Let’s build the Protocol Buffer objects by running make.

[haduser@hadoop protobuf-2.5.0]$ make
make  all-recursive
make[1]: Entering directory `/home/haduser/protobuf-2.5.0'
Making all in .
make[2]: Entering directory `/home/haduser/protobuf-2.5.0'
make[2]: Leaving directory `/home/haduser/protobuf-2.5.0'
Making all in src
…
make[3]: Leaving directory `/home/haduser/protobuf-2.5.0/src'
make[2]: Leaving directory `/home/haduser/protobuf-2.5.0/src'
make[1]: Leaving directory `/home/haduser/protobuf-2.5.0'
[haduser@hadoop protobuf-2.5.0]$

Invoke make install to put the objects we’ve just built into their proper locations.

[haduser@hadoop protobuf-2.5.0]$ make install
Making install in .
make[1]: Entering directory `/home/haduser/protobuf-2.5.0'
make[2]: Entering directory `/home/haduser/protobuf-2.5.0'
...
----------------------------------------------------------------------
Libraries have been installed in:
   /home/haduser/protobuf-2.5.0/inst/bin/lib

If you ever happen to want to link against installed libraries
in a given directory, LIBDIR, you must either use libtool, and
specify the full pathname of the library, or use the `-LLIBDIR'
flag during linking and do at least one of the following:
   - add LIBDIR to the `LD_LIBRARY_PATH' environment variable
     during execution
   - add LIBDIR to the `LD_RUN_PATH' environment variable
     during linking
   - use the `-Wl,-rpath -Wl,LIBDIR' linker flag
   - have your system administrator add LIBDIR to `/etc/ld.so.conf'

See any operating system documentation about shared libraries for
more information, such as the ld(1) and ld.so(8) manual pages.
----------------------------------------------------------------------
...
make[3]: Leaving directory `/home/haduser/protobuf-2.5.0/src'
make[2]: Leaving directory `/home/haduser/protobuf-2.5.0/src'
make[1]: Leaving directory `/home/haduser/protobuf-2.5.0/src'
[haduser@hadoop protobuf-2.5.0]$

This concludes all preparations and we are now ready to crack on with compiling Hadoop.

Compiling Hadoop
We will perform the compilation as the Hadoop owner (haduser). We also need Protocol Buffers added to the current PATH.
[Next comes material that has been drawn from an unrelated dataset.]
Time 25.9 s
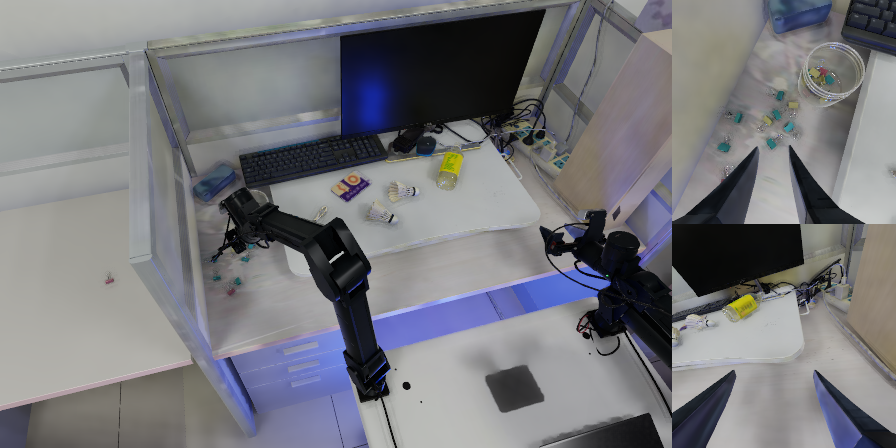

[haduser@hadoop protobuf-2.5.0]$ export PATH=/home/haduser/protobuf-2.5.0/inst/bin/bin:$PATH
[haduser@hadoop protobuf-2.5.0]$

Get Hadoop’s source code from Apache.

[haduser@hadoop ~]$ wget http://apache.fastbull.org/hadoop/common/hadoop-2.4.1/hadoop-2.4.1-src.tar.gz                                                                                                         --2014-07-12 16:36:47--  http://apache.fastbull.org/hadoop/common/hadoop-2.4.1/hadoop-2.4.1-src.tar.gz
Resolving apache.fastbull.org... 194.116.84.14
...
2014-07-12 16:37:01 (1.13 MB/s) - “hadoop-2.4.1-src.tar.gz” saved [15417097/15417097]

[haduser@hadoop ~]$

Extract the archive in haduser‘s home directory.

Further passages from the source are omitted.